Theta-invariants of $\mathbb{Z}π$-homology equivalences to spherical 3-manifolds
Hisatoshi Kodani, Tadayuki Watanabe
TL;DR
This work develops a universal, configuration-space–based Θ-invariant, $\widehat{Z}_\Theta^{\mathrm{odd}}$, for $\mathbb{Z}\pi$-homology equivalences to spherical 3-manifolds and shows its universality among Bott–Cattaneo invariants for all finite-dimensional acyclic local systems. By interpreting these invariants in terms of 2-loop $\pi$-decorated graphs, the authors connect topological data to a finite-type framework, enabling explicit dimension bounds via finite group representation theory. They prove that the invariant lands in the $\mathbb{Z}_2$-invariant subspace of $\mathrm{Sym}^3(\mathrm{Ker}\,\varepsilon)$ and establish a canonical surjection to the Bott–Cattaneo invariant space, tying the topological and graph-based pictures together.

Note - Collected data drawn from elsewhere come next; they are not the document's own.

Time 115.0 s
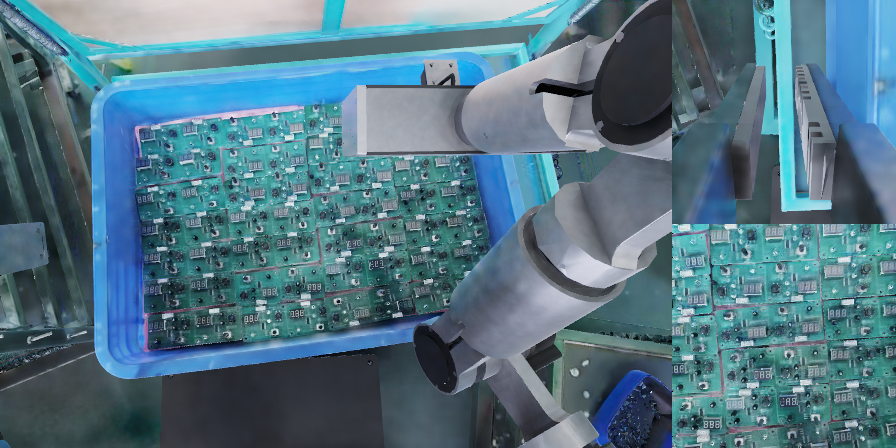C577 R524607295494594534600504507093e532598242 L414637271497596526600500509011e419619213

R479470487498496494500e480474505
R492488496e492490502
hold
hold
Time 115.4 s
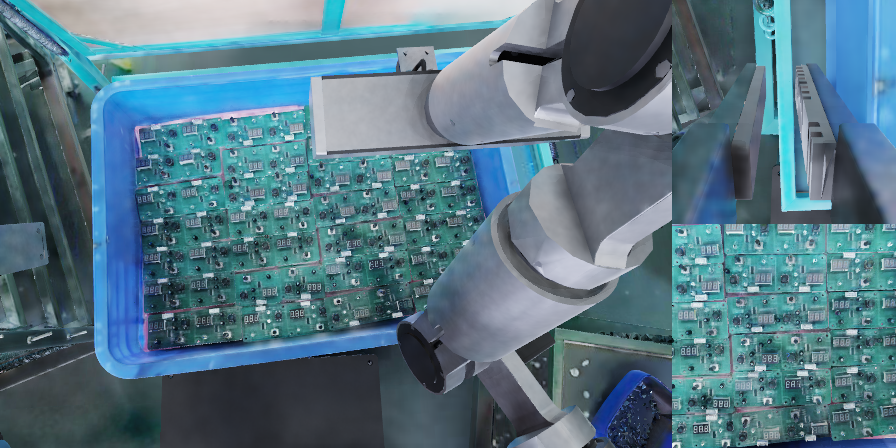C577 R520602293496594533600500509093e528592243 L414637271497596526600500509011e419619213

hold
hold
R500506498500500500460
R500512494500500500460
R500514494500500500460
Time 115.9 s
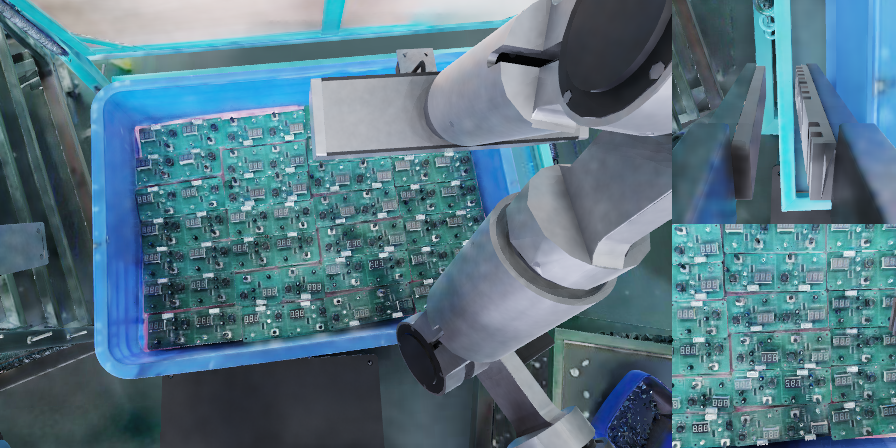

A complete, case-by-case calculation of the dimensions $\dim\mathscr{A}_\Theta^{\mathrm{odd}}(\mathbb{C}\pi)$ and $\dim\mathscr{A}_\Theta^{\mathrm{odd}}(\mathrm{Ker}\,\varepsilon)$ is carried out for all spherical 3-manifold groups $\pi$, using character theory and a careful treatment of real versus nonreal representations; the leading terms of these dimensions agree across cases, supporting conjectures about lower bounds and the two-loop structure of these invariants. The results yield concrete, group–theoretic constraints on finite-type invariants of $\mathbb{Z}\pi$-homology equivalences and provide tabulated data for principal spherical-group families, including cyclic, binary dihedral, binary polyhedral, and their direct products with $\mathbb{Z}_m$.
Abstract
We study Bott and Cattaneo's $Θ$-invariant of 3-manifolds applied to $\mathbb{Z}π$-homology equivalences from 3-manifolds to a fixed spherical 3-manifold. The $Θ$-invariants are defined by integrals over configuration spaces of two points with local systems and by choosing some invariant tensors. We compute upper bounds of the dimensions of the space spanned by the Bott--Cattaneo $Θ$-invariants and of that spanned by Garoufalidis and Levine's finite type invariants of type 2. The computation is based on representation theory of finite groups.